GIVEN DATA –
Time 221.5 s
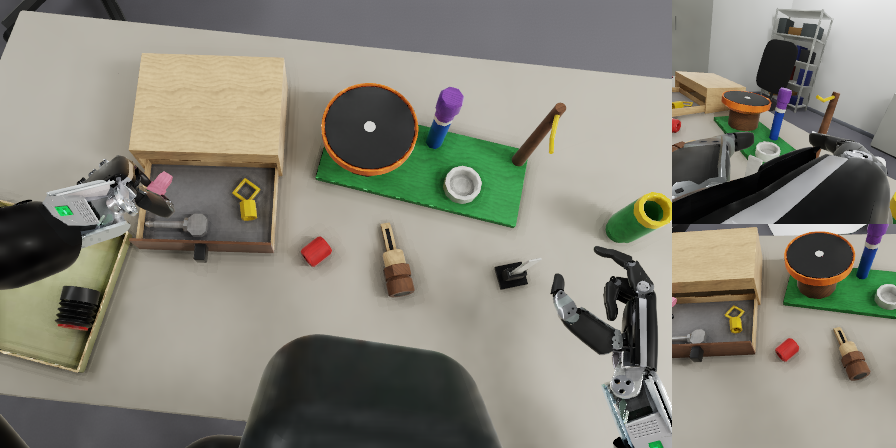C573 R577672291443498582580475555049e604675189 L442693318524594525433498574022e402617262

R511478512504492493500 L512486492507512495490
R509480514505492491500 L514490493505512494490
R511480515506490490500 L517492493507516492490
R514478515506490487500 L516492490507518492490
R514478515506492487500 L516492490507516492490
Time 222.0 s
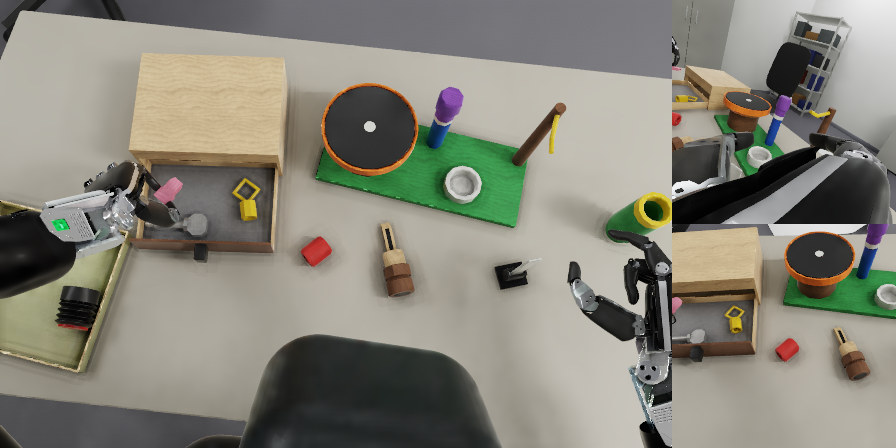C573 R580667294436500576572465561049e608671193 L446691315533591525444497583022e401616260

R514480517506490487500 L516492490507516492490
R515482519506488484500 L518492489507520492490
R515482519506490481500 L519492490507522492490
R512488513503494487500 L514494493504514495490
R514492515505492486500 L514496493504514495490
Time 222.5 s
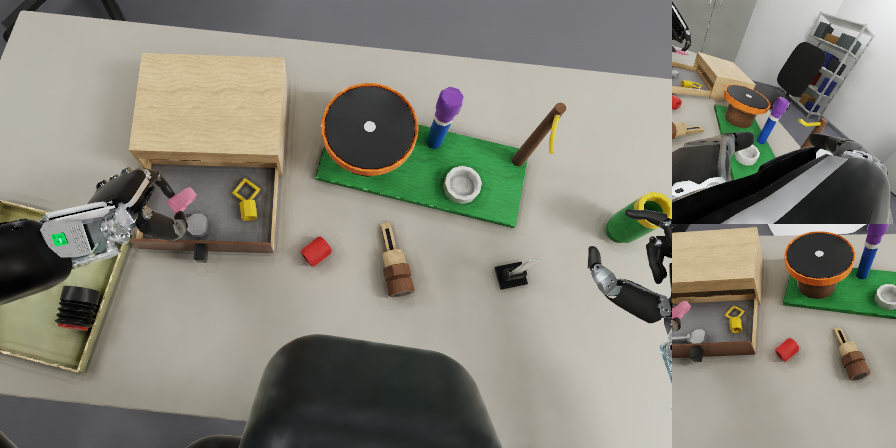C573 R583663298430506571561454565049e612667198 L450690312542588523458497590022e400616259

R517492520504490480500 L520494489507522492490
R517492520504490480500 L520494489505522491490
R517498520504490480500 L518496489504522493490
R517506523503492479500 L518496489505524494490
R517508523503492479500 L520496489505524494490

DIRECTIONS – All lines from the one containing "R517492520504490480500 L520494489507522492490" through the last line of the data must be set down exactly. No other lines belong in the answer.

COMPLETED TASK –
R517492520504490480500 L520494489507522492490
R517492520504490480500 L520494489505522491490
R517498520504490480500 L518496489504522493490
R517506523503492479500 L518496489505524494490
R517508523503492479500 L520496489505524494490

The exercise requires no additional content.